To have Christopher Ricks edit a selection from the works of A.E. Housman must have seemed like a good idea to somebody. This book is not what it says it is: it's called a Collected Poems, but the contents page reveals that Housman's Light Verse and Parodies are only "A Selection". The selection of Housman's prose seems generous, but is in no way comprehensive when you consider that anyone who really wants to come to grips with Housman's scholarship needs to invest more than a hundred quid in the three volumes of his "Classical Papers" - out of the more than a thousand pages of Housman the scholar, Ricks has chosen less than 100. The trouble is that Ricks himself appears to have only one language.
You would think, in a selection from the work of a renowned classical scholar, that the author might be likely to quote now and again from Greek and Latin, and probably not bother to translate his allusions, on the assumption that his readers wouldn't need him to. This is indeed the case with Housman, but Ricks does not bother to translate Housman's Greek and Latin quotes in the endnotes; in fact, even when Housman quotes a scholar writing in French, Ricks leaves it untranslated!
In the meantime, he copiously annotates Housman's every allusion to English poetry. Since I'm trying in my spare time to teach myself classical Greek I happen to own Liddell & Scott's abridged Greek-English Lexicon, but most people have not this luxury. Housman's Latin tags defeat me entirely, since I have never learned Latin and don't own a Latin-English dictionary. If Ricks himself doesn't have Latin, Greek or French, couldn't he at least have asked someone who does to translate this stuff for him? And if he does have them, why didn't he bother to provide annotations for people who don't?

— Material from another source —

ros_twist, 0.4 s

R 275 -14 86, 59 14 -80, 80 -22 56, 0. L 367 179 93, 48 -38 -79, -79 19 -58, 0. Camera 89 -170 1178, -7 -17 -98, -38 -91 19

In the meantime Ricks's introduction is less than helpful, having every appearance of being a draft of an essay that attempts to link Housman to the fictional tradition of perverted scholarship (Sterne, Carlyle, Nabokov etc.), as opposed to an introduction to Housman for somebody who has never read him. Since Housman never wrote a novel that pretended to be an edition of a fictitious writer, this theme - which makes up more than half the introduction - is less than relevant and is chiefly of interest only to Ricks.
Christopher Ricks has edited Tennyson's complete poems. Only now do I began to fathom why his edition of Tennyson appears to be no longer in print. He has written some sparkling interpretive criticism, as his book on Beckett has shown; but when it comes to the harder (because more stringent) work of writing a helpful introduction, choosing good texts and annotating intelligently, this book suggest that he is useless.
This could have had five stars, because Housman deserves five. I knocked off two because I assume that Housman is spinning in his grave at how badly he has been edited.